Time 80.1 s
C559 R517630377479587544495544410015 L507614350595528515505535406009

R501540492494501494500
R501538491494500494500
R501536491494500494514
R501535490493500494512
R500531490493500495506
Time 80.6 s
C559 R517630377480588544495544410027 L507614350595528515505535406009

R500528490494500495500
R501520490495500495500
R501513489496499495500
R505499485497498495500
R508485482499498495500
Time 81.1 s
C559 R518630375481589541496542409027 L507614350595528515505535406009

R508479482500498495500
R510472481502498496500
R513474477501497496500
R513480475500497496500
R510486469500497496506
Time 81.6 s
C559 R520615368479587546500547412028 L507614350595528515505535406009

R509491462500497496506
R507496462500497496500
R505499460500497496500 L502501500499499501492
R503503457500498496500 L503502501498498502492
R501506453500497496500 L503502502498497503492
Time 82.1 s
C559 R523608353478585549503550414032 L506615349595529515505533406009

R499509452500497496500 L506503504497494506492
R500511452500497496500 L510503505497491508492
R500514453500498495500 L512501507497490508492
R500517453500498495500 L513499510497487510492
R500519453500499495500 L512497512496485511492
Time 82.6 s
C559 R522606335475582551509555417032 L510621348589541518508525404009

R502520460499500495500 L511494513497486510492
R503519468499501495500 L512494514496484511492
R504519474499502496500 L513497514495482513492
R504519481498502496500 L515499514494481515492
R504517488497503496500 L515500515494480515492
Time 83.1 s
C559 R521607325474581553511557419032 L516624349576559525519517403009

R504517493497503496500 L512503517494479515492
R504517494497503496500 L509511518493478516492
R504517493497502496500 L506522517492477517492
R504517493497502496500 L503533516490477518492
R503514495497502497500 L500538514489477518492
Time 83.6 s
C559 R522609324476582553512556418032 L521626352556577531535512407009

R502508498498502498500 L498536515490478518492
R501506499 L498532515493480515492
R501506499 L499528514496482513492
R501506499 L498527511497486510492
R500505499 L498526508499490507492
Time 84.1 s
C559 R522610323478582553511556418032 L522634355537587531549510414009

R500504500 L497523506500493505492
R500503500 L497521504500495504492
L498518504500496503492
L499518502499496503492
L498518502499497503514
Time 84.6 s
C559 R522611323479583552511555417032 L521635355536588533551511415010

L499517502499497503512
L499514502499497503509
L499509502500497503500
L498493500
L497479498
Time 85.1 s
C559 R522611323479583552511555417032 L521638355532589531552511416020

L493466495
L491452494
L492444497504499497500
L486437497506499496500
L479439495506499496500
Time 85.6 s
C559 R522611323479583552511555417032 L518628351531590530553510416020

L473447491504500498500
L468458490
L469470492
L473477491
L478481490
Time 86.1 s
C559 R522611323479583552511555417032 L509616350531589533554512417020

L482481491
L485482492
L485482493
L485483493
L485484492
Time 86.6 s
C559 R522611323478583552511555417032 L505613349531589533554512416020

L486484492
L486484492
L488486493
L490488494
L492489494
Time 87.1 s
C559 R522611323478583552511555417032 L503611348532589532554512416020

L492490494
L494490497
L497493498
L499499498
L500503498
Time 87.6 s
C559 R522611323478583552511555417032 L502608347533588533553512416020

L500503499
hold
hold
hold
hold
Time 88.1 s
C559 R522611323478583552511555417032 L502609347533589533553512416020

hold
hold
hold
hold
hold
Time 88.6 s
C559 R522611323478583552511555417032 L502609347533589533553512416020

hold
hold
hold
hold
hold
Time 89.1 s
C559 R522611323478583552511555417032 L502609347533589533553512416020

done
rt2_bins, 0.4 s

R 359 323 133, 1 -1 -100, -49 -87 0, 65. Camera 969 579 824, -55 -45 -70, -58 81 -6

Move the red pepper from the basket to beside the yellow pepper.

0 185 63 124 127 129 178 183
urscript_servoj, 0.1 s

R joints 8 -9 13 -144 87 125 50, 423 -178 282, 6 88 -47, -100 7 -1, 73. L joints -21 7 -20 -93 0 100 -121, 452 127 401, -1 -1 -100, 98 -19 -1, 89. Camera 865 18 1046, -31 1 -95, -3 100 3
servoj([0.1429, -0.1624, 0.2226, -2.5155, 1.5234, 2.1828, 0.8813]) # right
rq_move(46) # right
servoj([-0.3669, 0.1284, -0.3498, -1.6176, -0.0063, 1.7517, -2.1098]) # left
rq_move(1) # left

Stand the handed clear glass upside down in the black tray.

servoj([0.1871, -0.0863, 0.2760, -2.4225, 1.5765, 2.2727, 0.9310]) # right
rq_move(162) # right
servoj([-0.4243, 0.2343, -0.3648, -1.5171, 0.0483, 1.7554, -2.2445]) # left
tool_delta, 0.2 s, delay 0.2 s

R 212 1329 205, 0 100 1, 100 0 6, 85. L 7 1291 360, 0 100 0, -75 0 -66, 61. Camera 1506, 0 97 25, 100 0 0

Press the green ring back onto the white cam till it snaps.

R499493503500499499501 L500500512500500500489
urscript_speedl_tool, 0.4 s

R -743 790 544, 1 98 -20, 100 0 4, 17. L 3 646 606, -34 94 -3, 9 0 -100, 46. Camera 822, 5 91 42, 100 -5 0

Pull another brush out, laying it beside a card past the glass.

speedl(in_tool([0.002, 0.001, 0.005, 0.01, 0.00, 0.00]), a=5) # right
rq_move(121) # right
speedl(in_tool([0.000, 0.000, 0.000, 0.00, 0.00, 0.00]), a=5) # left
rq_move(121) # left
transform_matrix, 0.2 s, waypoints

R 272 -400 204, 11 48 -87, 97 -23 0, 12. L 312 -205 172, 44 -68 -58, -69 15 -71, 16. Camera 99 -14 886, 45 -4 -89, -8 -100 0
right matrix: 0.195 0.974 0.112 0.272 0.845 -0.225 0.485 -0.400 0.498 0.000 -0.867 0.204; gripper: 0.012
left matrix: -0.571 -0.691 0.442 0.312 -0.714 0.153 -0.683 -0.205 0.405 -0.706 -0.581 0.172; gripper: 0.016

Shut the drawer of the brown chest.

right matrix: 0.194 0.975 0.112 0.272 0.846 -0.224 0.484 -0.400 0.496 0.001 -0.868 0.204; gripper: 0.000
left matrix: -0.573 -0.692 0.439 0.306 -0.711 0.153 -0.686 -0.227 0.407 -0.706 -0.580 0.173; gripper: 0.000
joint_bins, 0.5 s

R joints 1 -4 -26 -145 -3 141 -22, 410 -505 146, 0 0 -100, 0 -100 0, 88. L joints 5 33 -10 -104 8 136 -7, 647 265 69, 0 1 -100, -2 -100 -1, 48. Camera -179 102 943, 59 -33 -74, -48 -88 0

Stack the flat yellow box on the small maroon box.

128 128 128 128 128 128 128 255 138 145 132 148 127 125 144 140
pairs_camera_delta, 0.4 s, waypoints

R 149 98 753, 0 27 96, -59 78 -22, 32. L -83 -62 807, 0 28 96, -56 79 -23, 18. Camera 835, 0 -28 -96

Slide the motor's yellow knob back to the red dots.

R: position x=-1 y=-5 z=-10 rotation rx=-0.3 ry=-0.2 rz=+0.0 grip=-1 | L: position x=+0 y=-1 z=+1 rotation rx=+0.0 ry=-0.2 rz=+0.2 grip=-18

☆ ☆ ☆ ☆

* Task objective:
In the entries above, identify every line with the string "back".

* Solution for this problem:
Press the green ring back onto the white cam till it snaps.
Slide the motor's yellow knob back to the red dots.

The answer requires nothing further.